Sure, the DOJ claims the President is unrestrained by any check on his authority only in those cases involving protecting the nation - as he interprets it. How many times have he and his officials described any criticism of or disagreement with anything they say as giving "aid and comfort" to the enemy? Note the portentous phrasing; they are describing the constitutional standard for treason. Dissent from the Bush camp equals treason; and the president alone can determine what constitutes a national security issue that then he alone has the power to combat, resorting to any means. The entire democratic ideal of political disagreement and compromise vanishes in the Bush substitute for law.
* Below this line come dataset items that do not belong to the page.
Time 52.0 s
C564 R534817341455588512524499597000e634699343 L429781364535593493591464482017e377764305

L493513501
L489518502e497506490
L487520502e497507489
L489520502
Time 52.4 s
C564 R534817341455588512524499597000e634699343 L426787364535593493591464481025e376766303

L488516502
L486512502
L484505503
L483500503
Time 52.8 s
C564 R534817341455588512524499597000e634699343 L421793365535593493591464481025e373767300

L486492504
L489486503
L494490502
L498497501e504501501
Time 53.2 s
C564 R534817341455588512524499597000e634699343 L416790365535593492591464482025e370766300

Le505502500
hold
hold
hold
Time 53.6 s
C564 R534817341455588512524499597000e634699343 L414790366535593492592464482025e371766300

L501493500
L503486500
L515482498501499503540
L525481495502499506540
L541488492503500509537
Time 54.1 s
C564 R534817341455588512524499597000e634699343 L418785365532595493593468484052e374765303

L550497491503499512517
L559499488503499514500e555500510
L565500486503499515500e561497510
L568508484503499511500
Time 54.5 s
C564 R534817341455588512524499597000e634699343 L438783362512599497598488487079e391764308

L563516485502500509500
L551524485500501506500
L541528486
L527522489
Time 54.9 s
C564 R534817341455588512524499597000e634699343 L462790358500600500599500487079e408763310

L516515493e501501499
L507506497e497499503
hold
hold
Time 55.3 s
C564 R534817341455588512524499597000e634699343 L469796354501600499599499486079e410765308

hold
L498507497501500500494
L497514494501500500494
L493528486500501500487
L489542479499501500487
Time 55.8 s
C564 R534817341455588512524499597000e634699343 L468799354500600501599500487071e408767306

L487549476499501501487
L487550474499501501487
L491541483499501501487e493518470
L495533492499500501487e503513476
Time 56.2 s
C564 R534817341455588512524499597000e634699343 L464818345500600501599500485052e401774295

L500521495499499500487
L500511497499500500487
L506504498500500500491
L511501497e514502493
The Bush administration's arguments for constitutional power are from a different planet, an alternate universe, from the Constitution of the United States. They can't once refer to the Constitution without simply ascribing its purpose as maximizing the president's powers for the purpose of "protecting the country", when neither the Constitution itself nor any random page flipped to from the entirety of the constitutional convention debates and the Federalist Papers could make any plainer that the overwhelming purpose of the Consitution is to prevent the government from accruing too much power. It's a perverse testament to the mass ignorance of the media that it has so often treated this as a close call with reasonable arguments going both ways.

No mere legislation is going to make a dent on the steamroller bearing down on our democracy. Only censure, or withholding executive branch funding, or an impeachment inquiry, can make a difference; and whatever the format, must be backed by a public outcry clear enough to give our administration convictions of a new, more modest ideal of its own power.